Mas, como Sherlock Holmes costumava explicar ao seu fiel escudeiro Watson, “se retirarmos o impossível, o que sobrar, por muito improvável que possa parecer, será a verdade”.

Ora, ainda que pareça improvável, tendo em conta o comportamento de Kim Jong-Un (aumento brutal no número e na eficácia de testes nucleares e de envio de mísseis balísticos desde 2011), continua a parecer impossível que o líder norte-coreano deseje mesmo uma guerra com os EUA, o Japão e a Coreia do Sul. As hipóteses de vitória e de mera sobrevivência seriam, para Pyongyang, zero.

A vontade de Washington, Pequim, Tóquio, Seul ou Moscovo de um envolvimento direto num confronto real é, também, zero – ainda que por motivos diferentes.

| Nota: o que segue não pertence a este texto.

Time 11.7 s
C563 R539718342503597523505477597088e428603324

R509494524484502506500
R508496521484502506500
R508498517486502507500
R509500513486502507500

O que agrava, então, o risco?

As personalidades instáveis e imprudentes de Kim e Donald; a necessidade de Kim de preservar internamente o seu regime (e o reconhecimento internacional de que constitui ameaça real, perante o poder nuclear, será o garante de que não será deposto); a relação de forças entre Pyongyang e Pequim (a Coreia do Norte precisa do fornecimento chinês, mas com poder nuclear aumenta o crédito negocial junto da China, pela via da chantagem).

Tudo isto tem a ver com “bluff”, poder e perversidade. E muito pouco com racionalidade.

Se explorarmos um pouco mais a via da perversidade, podemos também concluir que, para Donald Trump, tem dado muito jeito que o foco das preocupações do mundo e das “headlines” de jornais e televisões tenha estado, nas últimas semanas, na escalada de tensão gerada pela Coreia do Norte e não nos desatinos e nas incapacidade de liderança interna de Donald Trump, um presidente cada vez mais cercado pela “Russia Collusion” e pelo total desastre na relação com o Congresso.

O conluio russo vai-se agravando

O tema Coreia do Norte é tão assustador que tem absorvido grande parte da atenção política e mediática nos EUA e no resto do mundo. Mas os problemas agravam-se para a Presidência Trump, em vários domínios.

A “Russia collusion” está a avançar perigosamente nas investigações que decorrem na Câmara dos Representantes, no Senado e, sobretudo, na “Comissão Mueller”, entidade com poderes especiais, nomeada pelo Departamento de Justiça, mas independente da Casa Branca ou do Congresso.

Pessoas próximas do ex-diretor do FBI referem que Mueller e a sua equipa têm feito um trabalho simultaneamente de “paciência, detalhe e determinação”.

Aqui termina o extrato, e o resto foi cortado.